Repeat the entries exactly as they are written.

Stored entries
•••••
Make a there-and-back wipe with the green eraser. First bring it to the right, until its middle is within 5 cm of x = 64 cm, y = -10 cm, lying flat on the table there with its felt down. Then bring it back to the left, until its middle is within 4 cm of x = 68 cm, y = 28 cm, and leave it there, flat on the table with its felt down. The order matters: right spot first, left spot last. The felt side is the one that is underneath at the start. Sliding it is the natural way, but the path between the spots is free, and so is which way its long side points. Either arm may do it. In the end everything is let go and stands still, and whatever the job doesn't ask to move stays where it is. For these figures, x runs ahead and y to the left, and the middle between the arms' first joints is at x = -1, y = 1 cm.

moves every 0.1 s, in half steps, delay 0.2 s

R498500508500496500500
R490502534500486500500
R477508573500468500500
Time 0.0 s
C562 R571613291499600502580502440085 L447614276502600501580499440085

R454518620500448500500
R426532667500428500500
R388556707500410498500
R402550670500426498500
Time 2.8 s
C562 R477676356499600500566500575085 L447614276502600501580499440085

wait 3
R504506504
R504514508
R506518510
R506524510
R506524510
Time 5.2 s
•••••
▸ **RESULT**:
Make a there-and-back wipe with the green eraser. First bring it to the right, until its middle is within 5 cm of x = 64 cm, y = -10 cm, lying flat on the table there with its felt down. Then bring it back to the left, until its middle is within 4 cm of x = 68 cm, y = 28 cm, and leave it there, flat on the table with its felt down. The order matters: right spot first, left spot last. The felt side is the one that is underneath at the start. Sliding it is the natural way, but the path between the spots is free, and so is which way its long side points. Either arm may do it. In the end everything is let go and stands still, and whatever the job doesn't ask to move stays where it is. For these figures, x runs ahead and y to the left, and the middle between the arms' first joints is at x = -1, y = 1 cm.

moves every 0.1 s, in half steps, delay 0.2 s

R498500508500496500500
R490502534500486500500
R477508573500468500500
Time 0.0 s
C562 R571613291499600502580502440085 L447614276502600501580499440085

R454518620500448500500
R426532667500428500500
R388556707500410498500
R402550670500426498500
Time 2.8 s
C562 R477676356499600500566500575085 L447614276502600501580499440085

wait 3
R504506504
R504514508
R506518510
R506524510
R506524510
Time 5.2 s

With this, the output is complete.